John Marshall

Professor of Ocean and Climate Science

Estimating eddy stresses by fitting dynamics to observations using a residual-mean ocean circulation model and its adjoint

Estimating eddy stresses by fitting dynamics to observations using a residual-mean ocean circulation model and its adjoint.

(Ferreira, D and Marshall, J and Heimbach, P), JOURNAL OF PHYSICAL OCEANOGRAPHY, vol. 35, no. 10, pp. pages, 2005.

Abstract

A global ocean circulation model is formulated in terms of the “residual mean” and used to study eddy-mean flow interaction.
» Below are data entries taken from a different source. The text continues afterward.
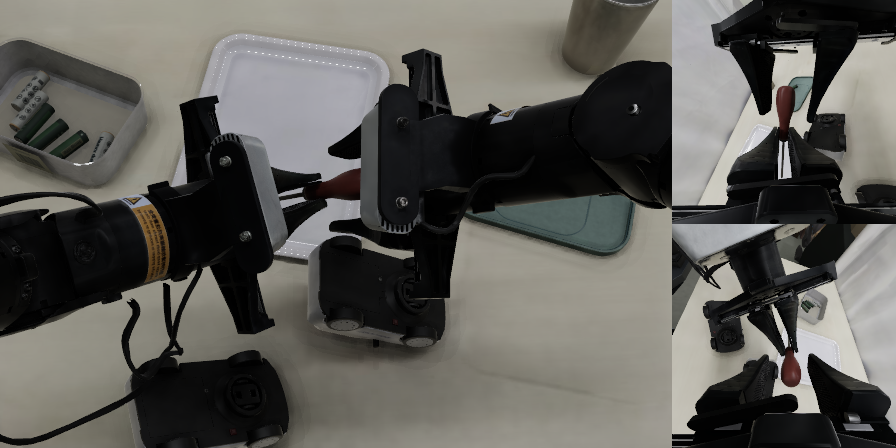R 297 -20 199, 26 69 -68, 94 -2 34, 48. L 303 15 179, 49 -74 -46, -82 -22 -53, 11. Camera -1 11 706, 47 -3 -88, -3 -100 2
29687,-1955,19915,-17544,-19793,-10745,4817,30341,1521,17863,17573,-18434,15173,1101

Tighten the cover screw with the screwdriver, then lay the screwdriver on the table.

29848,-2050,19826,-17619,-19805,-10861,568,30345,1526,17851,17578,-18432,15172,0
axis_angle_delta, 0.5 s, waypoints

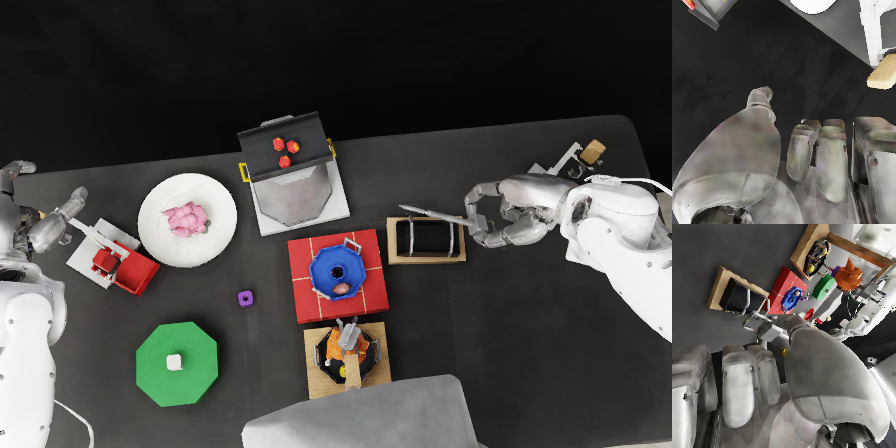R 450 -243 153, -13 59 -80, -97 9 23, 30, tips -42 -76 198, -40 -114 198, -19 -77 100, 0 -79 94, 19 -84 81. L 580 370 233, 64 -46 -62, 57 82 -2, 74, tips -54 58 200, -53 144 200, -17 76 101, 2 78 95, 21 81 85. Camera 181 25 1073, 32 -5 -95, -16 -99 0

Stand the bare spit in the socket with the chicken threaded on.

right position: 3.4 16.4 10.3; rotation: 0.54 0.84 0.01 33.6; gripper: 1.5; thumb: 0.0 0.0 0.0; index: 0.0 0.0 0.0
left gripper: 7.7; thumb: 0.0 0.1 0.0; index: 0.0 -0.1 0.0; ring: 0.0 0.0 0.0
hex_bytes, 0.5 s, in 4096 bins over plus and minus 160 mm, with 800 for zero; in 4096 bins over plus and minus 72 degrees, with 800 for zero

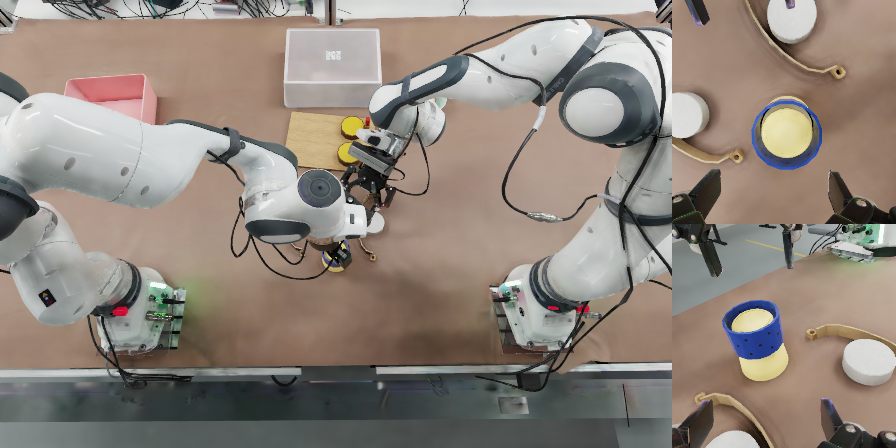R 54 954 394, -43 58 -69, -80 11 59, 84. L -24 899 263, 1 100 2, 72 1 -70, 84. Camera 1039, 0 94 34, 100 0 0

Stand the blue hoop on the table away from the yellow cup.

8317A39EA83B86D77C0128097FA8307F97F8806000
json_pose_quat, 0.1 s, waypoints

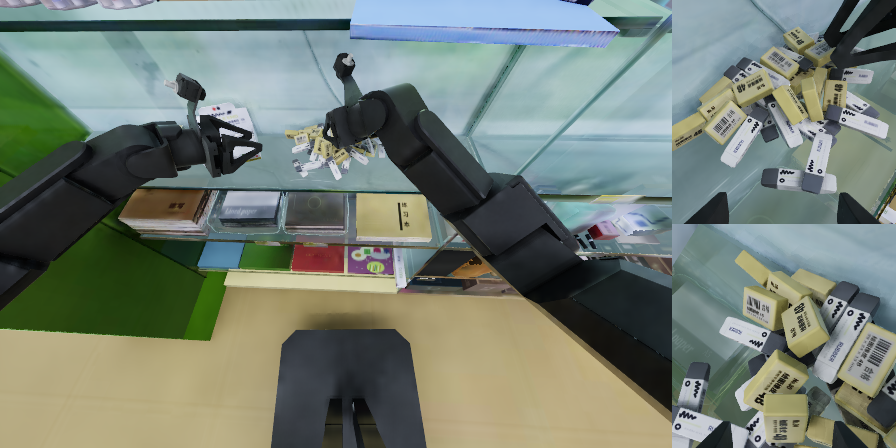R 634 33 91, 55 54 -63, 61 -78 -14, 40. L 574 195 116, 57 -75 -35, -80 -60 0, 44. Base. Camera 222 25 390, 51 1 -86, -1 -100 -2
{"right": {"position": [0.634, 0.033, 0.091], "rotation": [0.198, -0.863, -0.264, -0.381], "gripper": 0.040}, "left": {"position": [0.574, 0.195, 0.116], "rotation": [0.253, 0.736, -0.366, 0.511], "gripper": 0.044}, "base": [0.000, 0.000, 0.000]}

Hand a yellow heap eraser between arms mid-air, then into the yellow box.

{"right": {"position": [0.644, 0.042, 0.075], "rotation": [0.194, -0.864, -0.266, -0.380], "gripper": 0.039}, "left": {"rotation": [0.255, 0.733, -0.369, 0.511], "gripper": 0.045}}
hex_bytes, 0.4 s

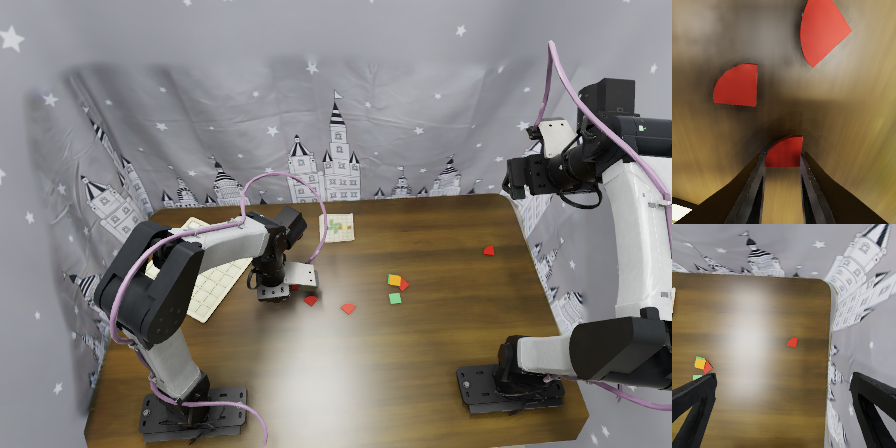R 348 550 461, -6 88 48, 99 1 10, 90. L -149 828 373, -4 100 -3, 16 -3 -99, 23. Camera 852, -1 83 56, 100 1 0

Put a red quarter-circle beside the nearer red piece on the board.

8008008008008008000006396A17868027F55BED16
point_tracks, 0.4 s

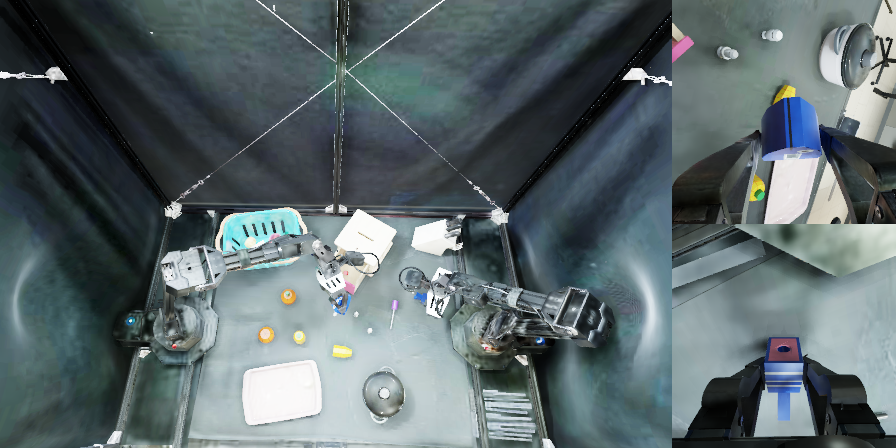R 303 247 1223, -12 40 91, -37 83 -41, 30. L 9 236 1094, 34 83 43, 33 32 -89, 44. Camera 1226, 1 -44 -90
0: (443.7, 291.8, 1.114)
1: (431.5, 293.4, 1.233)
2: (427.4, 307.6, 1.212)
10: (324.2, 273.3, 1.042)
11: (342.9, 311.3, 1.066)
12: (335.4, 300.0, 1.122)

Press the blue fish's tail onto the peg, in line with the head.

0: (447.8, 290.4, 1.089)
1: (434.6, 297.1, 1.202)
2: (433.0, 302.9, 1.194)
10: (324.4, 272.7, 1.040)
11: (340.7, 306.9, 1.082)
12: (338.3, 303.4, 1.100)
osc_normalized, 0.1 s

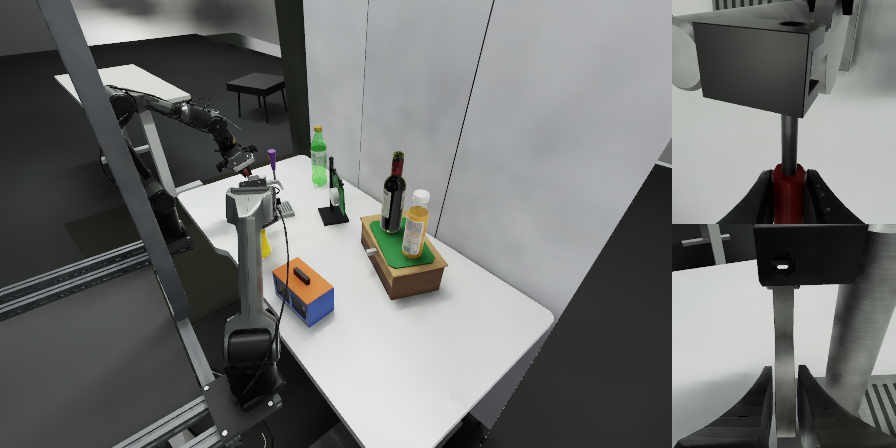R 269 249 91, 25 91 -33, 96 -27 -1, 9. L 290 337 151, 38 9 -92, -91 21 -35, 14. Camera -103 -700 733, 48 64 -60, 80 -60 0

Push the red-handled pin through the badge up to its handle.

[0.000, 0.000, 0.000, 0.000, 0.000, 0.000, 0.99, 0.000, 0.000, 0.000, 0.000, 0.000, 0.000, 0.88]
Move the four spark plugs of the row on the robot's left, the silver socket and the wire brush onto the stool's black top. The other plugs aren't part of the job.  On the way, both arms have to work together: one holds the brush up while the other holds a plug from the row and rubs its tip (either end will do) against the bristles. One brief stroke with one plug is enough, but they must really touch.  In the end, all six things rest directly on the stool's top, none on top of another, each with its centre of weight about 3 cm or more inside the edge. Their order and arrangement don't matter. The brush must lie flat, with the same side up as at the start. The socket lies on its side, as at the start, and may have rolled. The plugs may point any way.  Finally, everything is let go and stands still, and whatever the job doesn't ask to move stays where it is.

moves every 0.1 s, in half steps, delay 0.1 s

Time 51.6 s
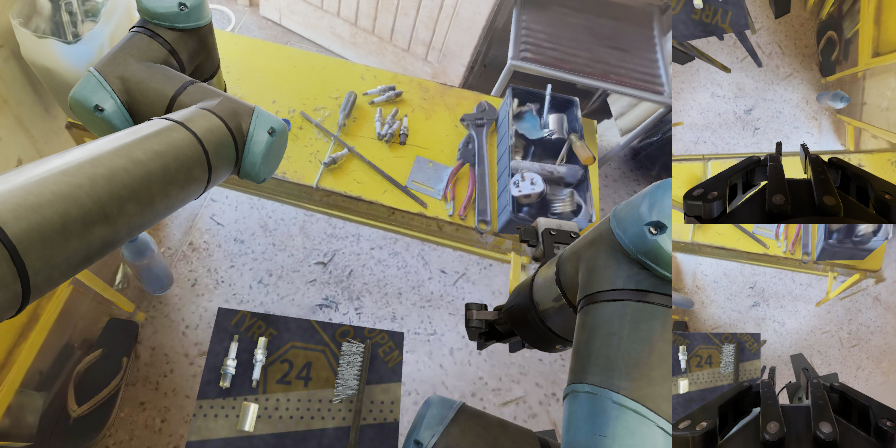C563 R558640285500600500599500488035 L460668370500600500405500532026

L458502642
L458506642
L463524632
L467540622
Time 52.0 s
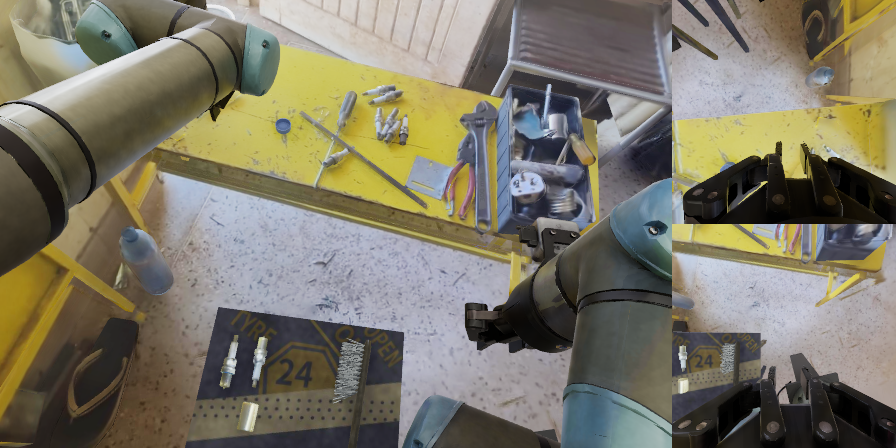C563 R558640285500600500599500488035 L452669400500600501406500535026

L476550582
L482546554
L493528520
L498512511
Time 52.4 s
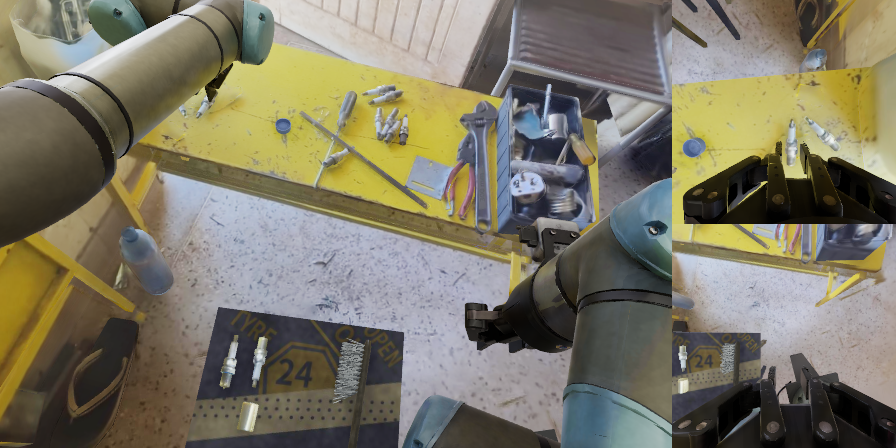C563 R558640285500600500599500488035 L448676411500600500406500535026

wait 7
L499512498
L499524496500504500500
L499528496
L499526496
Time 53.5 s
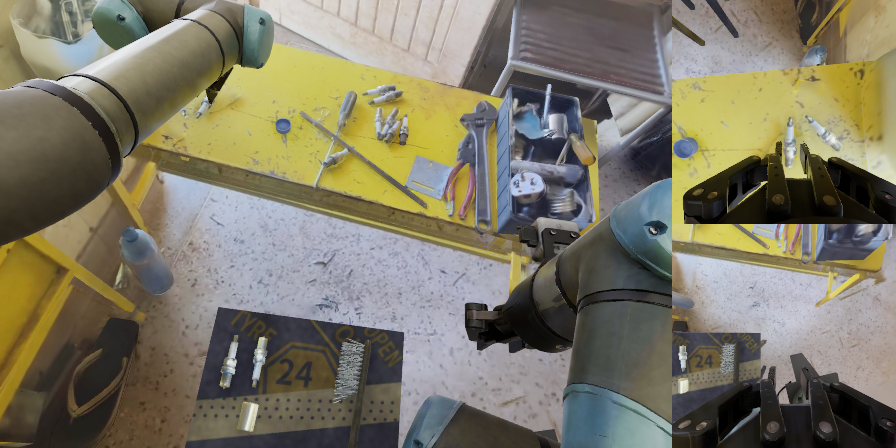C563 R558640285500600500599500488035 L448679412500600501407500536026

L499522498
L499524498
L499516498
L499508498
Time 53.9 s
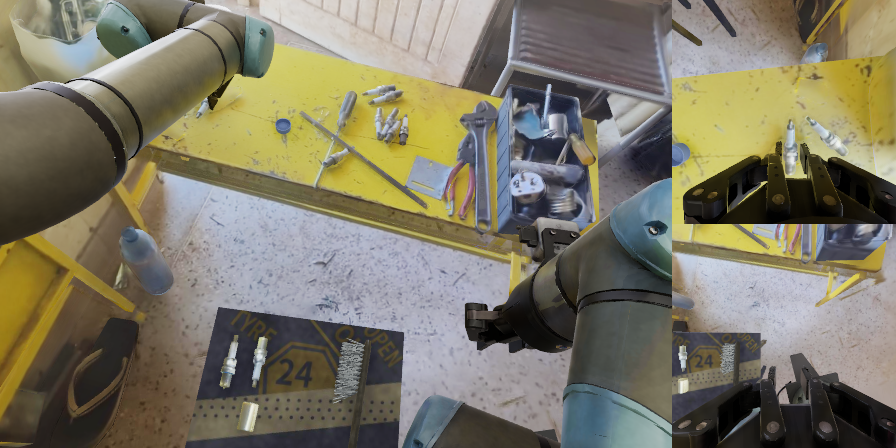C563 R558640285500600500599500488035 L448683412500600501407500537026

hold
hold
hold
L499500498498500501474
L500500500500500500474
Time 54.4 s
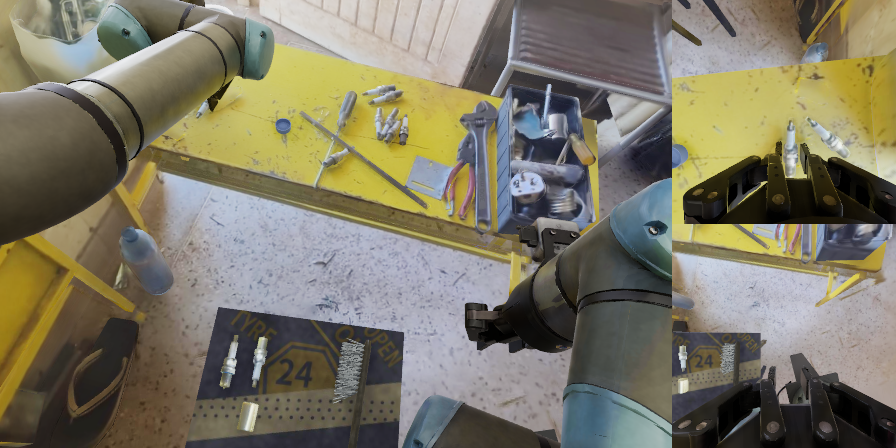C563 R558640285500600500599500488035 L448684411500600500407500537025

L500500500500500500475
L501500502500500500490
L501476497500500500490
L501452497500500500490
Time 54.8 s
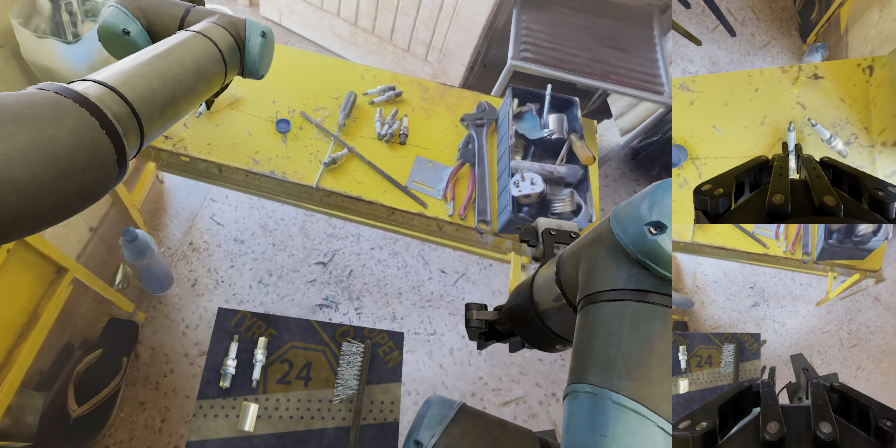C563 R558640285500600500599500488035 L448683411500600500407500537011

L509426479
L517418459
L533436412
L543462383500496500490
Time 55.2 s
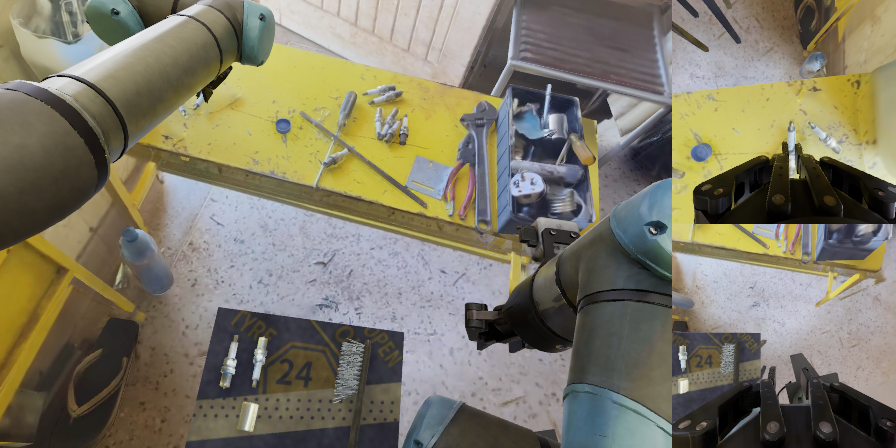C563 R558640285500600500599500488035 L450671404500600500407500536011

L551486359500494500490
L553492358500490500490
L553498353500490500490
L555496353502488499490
Adjoint techniques are used to compute the three-dimensional eddy stress field that minimizes the departure of the coarse-resolution model from climatological observations of temperature. The resulting 3D maps of eddy stress and residual-mean circulation yield a wealth of information about the role of eddies in large-scale ocean circulation. In eddy-rich regions such as the Southern Ocean, the Kuroshio, and the Gulf Stream, eddy stresses have an amplitude comparable to the wind stress, of order 0.2 N m*-2, and carry momentum from the surface down to the bottom, where they are balanced by mountain form drag. From the optimized eddy stress, 3D maps of horizontal eddy diffusivity kappa are inferred. The diffusivities have a well-defined large-scale structure whose prominent features are 1) large values of kappa (up to 4000 m*2 s*-1 in the western boundary currents and on the equatorial flank of the Antarctic Circumpolar Current and 2) a surface intensification of kappa, suggestive of a dependence on the stratification N-2. It is shown that implementation of an eddy parameterization scheme in which the eddy diffusivity has an N-2 dependence significantly improves the climatology of the ocean model state relative to that obtained using a spatially uniform diffusivity.